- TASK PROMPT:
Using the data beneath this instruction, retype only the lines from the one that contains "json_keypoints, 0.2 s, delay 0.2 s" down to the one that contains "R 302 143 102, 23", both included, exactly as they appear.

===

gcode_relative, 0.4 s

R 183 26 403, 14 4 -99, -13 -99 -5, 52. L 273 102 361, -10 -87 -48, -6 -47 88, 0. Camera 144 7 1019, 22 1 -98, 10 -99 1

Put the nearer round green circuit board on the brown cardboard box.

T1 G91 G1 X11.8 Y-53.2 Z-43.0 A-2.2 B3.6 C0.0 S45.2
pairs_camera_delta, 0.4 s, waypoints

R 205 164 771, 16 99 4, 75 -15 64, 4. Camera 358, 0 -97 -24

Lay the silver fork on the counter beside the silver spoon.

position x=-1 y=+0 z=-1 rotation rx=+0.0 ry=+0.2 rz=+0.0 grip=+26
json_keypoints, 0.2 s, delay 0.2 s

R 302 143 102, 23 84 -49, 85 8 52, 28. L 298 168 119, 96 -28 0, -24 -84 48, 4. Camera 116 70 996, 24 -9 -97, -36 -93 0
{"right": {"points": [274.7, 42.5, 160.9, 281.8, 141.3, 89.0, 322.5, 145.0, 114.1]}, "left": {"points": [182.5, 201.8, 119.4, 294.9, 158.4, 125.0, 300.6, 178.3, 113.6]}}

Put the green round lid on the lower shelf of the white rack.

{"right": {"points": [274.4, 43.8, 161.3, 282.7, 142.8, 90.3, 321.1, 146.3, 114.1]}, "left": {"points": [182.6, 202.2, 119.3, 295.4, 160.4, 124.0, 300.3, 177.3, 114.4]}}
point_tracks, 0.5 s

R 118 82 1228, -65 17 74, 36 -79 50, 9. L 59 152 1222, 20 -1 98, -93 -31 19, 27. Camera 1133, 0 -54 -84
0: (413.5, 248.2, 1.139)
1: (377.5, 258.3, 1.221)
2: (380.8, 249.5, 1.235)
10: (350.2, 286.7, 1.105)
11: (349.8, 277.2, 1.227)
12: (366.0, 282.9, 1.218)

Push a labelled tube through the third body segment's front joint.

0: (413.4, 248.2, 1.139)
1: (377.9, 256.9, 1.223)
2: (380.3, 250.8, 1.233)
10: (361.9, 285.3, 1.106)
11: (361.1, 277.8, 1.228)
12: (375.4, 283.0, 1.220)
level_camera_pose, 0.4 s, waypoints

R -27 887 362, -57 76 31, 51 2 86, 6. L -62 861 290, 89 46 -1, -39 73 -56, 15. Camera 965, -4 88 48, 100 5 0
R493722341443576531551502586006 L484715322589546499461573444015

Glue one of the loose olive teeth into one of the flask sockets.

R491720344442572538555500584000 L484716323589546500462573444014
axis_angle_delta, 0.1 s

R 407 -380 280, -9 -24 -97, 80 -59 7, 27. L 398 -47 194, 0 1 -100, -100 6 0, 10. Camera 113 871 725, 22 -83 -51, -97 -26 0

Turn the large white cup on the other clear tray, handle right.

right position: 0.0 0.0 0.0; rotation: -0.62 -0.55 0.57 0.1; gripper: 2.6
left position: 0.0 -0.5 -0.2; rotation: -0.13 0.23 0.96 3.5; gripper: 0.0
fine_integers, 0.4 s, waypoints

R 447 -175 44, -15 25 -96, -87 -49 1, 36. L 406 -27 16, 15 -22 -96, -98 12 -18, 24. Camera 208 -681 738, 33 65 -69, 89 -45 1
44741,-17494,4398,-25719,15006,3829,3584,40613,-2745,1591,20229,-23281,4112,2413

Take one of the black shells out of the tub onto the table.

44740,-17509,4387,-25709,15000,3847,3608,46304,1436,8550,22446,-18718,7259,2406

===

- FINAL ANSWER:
json_keypoints, 0.2 s, delay 0.2 s

R 302 143 102, 23 84 -49, 85 8 52, 28. L 298 168 119, 96 -28 0, -24 -84 48, 4. Camera 116 70 996, 24 -9 -97, -36 -93 0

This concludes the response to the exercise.